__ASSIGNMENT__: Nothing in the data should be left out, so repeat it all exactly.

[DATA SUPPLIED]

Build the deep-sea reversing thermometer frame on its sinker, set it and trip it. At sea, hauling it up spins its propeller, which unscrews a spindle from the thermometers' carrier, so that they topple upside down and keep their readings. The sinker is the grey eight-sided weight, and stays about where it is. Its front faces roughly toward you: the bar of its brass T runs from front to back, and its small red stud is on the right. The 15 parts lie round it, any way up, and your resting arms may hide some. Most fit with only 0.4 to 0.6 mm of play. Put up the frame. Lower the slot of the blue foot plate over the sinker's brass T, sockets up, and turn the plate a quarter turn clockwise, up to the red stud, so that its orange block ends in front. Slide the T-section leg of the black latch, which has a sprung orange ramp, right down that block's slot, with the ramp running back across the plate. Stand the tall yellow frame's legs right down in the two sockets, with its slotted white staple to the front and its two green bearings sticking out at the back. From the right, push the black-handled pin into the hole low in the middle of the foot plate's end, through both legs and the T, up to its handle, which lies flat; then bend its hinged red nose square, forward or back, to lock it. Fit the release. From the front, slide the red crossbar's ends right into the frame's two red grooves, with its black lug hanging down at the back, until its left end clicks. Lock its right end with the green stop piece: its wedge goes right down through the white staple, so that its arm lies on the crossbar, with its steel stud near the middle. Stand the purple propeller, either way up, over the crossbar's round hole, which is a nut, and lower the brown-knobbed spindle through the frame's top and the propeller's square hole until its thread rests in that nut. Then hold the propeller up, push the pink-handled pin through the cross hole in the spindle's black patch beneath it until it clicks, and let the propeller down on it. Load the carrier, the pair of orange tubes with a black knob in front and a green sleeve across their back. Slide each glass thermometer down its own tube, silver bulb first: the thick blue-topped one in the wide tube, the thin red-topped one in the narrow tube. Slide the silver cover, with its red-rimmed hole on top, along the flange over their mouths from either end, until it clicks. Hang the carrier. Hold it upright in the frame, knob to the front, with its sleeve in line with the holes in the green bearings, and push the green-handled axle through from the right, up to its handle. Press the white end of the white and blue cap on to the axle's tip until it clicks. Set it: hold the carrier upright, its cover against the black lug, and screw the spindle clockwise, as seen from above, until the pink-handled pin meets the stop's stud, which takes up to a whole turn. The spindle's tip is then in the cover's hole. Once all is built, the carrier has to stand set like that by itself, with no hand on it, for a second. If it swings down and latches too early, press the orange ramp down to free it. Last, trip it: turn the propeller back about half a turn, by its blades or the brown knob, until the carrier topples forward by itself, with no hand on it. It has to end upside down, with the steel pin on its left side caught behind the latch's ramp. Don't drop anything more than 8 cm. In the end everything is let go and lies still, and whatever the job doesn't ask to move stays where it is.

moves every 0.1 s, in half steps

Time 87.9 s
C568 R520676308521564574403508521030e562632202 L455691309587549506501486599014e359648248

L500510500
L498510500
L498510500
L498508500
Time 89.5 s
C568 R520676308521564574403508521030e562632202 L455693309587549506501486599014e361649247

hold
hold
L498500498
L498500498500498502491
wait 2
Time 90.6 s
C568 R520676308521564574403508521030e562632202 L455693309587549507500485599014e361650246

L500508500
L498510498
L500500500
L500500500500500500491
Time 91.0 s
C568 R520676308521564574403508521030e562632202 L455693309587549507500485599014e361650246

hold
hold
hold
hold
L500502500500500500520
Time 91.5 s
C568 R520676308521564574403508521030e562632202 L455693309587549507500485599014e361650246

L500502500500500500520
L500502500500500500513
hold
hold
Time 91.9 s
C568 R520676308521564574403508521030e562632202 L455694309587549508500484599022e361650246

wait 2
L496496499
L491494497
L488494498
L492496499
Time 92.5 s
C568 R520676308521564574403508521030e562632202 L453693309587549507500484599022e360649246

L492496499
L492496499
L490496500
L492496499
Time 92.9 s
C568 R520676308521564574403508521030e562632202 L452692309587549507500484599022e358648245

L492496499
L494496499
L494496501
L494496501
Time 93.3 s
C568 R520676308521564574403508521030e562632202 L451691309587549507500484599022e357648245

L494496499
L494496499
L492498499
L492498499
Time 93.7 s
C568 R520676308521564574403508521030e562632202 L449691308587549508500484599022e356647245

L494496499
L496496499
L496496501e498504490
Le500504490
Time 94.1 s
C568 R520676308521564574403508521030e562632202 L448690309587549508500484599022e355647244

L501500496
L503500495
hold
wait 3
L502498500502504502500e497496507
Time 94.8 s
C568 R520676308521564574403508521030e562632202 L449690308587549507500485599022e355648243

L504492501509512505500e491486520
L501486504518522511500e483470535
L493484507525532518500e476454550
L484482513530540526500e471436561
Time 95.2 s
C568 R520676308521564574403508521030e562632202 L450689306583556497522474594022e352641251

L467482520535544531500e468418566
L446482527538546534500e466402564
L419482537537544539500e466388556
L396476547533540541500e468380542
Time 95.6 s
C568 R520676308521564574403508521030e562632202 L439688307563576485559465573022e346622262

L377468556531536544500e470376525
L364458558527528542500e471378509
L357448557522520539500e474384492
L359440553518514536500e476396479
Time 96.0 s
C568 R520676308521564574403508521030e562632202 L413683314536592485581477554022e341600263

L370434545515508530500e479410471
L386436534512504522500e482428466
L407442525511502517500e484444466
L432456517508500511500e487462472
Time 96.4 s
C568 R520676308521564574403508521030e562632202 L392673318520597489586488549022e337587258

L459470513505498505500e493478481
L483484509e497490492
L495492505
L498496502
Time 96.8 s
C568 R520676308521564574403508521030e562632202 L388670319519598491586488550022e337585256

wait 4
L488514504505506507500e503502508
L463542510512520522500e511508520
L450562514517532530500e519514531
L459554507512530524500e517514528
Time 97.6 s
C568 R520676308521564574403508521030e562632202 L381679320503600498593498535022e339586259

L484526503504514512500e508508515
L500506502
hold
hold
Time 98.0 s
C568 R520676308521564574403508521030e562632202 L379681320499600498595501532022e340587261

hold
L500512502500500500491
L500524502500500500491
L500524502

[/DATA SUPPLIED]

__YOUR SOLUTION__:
Build the deep-sea reversing thermometer frame on its sinker, set it and trip it. At sea, hauling it up spins its propeller, which unscrews a spindle from the thermometers' carrier, so that they topple upside down and keep their readings. The sinker is the grey eight-sided weight, and stays about where it is. Its front faces roughly toward you: the bar of its brass T runs from front to back, and its small red stud is on the right. The 15 parts lie round it, any way up, and your resting arms may hide some. Most fit with only 0.4 to 0.6 mm of play. Put up the frame. Lower the slot of the blue foot plate over the sinker's brass T, sockets up, and turn the plate a quarter turn clockwise, up to the red stud, so that its orange block ends in front. Slide the T-section leg of the black latch, which has a sprung orange ramp, right down that block's slot, with the ramp running back across the plate. Stand the tall yellow frame's legs right down in the two sockets, with its slotted white staple to the front and its two green bearings sticking out at the back. From the right, push the black-handled pin into the hole low in the middle of the foot plate's end, through both legs and the T, up to its handle, which lies flat; then bend its hinged red nose square, forward or back, to lock it. Fit the release. From the front, slide the red crossbar's ends right into the frame's two red grooves, with its black lug hanging down at the back, until its left end clicks. Lock its right end with the green stop piece: its wedge goes right down through the white staple, so that its arm lies on the crossbar, with its steel stud near the middle. Stand the purple propeller, either way up, over the crossbar's round hole, which is a nut, and lower the brown-knobbed spindle through the frame's top and the propeller's square hole until its thread rests in that nut. Then hold the propeller up, push the pink-handled pin through the cross hole in the spindle's black patch beneath it until it clicks, and let the propeller down on it. Load the carrier, the pair of orange tubes with a black knob in front and a green sleeve across their back. Slide each glass thermometer down its own tube, silver bulb first: the thick blue-topped one in the wide tube, the thin red-topped one in the narrow tube. Slide the silver cover, with its red-rimmed hole on top, along the flange over their mouths from either end, until it clicks. Hang the carrier. Hold it upright in the frame, knob to the front, with its sleeve in line with the holes in the green bearings, and push the green-handled axle through from the right, up to its handle. Press the white end of the white and blue cap on to the axle's tip until it clicks. Set it: hold the carrier upright, its cover against the black lug, and screw the spindle clockwise, as seen from above, until the pink-handled pin meets the stop's stud, which takes up to a whole turn. The spindle's tip is then in the cover's hole. Once all is built, the carrier has to stand set like that by itself, with no hand on it, for a second. If it swings down and latches too early, press the orange ramp down to free it. Last, trip it: turn the propeller back about half a turn, by its blades or the brown knob, until the carrier topples forward by itself, with no hand on it. It has to end upside down, with the steel pin on its left side caught behind the latch's ramp. Don't drop anything more than 8 cm. In the end everything is let go and lies still, and whatever the job doesn't ask to move stays where it is.

moves every 0.1 s, in half steps

Time 87.9 s
C568 R520676308521564574403508521030e562632202 L455691309587549506501486599014e359648248

L500510500
L498510500
L498510500
L498508500
Time 89.5 s
C568 R520676308521564574403508521030e562632202 L455693309587549506501486599014e361649247

hold
hold
L498500498
L498500498500498502491
wait 2
Time 90.6 s
C568 R520676308521564574403508521030e562632202 L455693309587549507500485599014e361650246

L500508500
L498510498
L500500500
L500500500500500500491
Time 91.0 s
C568 R520676308521564574403508521030e562632202 L455693309587549507500485599014e361650246

hold
hold
hold
hold
L500502500500500500520
Time 91.5 s
C568 R520676308521564574403508521030e562632202 L455693309587549507500485599014e361650246

L500502500500500500520
L500502500500500500513
hold
hold
Time 91.9 s
C568 R520676308521564574403508521030e562632202 L455694309587549508500484599022e361650246

wait 2
L496496499
L491494497
L488494498
L492496499
Time 92.5 s
C568 R520676308521564574403508521030e562632202 L453693309587549507500484599022e360649246

L492496499
L492496499
L490496500
L492496499
Time 92.9 s
C568 R520676308521564574403508521030e562632202 L452692309587549507500484599022e358648245

L492496499
L494496499
L494496501
L494496501
Time 93.3 s
C568 R520676308521564574403508521030e562632202 L451691309587549507500484599022e357648245

L494496499
L494496499
L492498499
L492498499
Time 93.7 s
C568 R520676308521564574403508521030e562632202 L449691308587549508500484599022e356647245

L494496499
L496496499
L496496501e498504490
Le500504490
Time 94.1 s
C568 R520676308521564574403508521030e562632202 L448690309587549508500484599022e355647244

L501500496
L503500495
hold
wait 3
L502498500502504502500e497496507
Time 94.8 s
C568 R520676308521564574403508521030e562632202 L449690308587549507500485599022e355648243

L504492501509512505500e491486520
L501486504518522511500e483470535
L493484507525532518500e476454550
L484482513530540526500e471436561
Time 95.2 s
C568 R520676308521564574403508521030e562632202 L450689306583556497522474594022e352641251

L467482520535544531500e468418566
L446482527538546534500e466402564
L419482537537544539500e466388556
L396476547533540541500e468380542
Time 95.6 s
C568 R520676308521564574403508521030e562632202 L439688307563576485559465573022e346622262

L377468556531536544500e470376525
L364458558527528542500e471378509
L357448557522520539500e474384492
L359440553518514536500e476396479
Time 96.0 s
C568 R520676308521564574403508521030e562632202 L413683314536592485581477554022e341600263

L370434545515508530500e479410471
L386436534512504522500e482428466
L407442525511502517500e484444466
L432456517508500511500e487462472
Time 96.4 s
C568 R520676308521564574403508521030e562632202 L392673318520597489586488549022e337587258

L459470513505498505500e493478481
L483484509e497490492
L495492505
L498496502
Time 96.8 s
C568 R520676308521564574403508521030e562632202 L388670319519598491586488550022e337585256

wait 4
L488514504505506507500e503502508
L463542510512520522500e511508520
L450562514517532530500e519514531
L459554507512530524500e517514528
Time 97.6 s
C568 R520676308521564574403508521030e562632202 L381679320503600498593498535022e339586259

L484526503504514512500e508508515
L500506502
hold
hold
Time 98.0 s
C568 R520676308521564574403508521030e562632202 L379681320499600498595501532022e340587261

hold
L500512502500500500491
L500524502500500500491
L500524502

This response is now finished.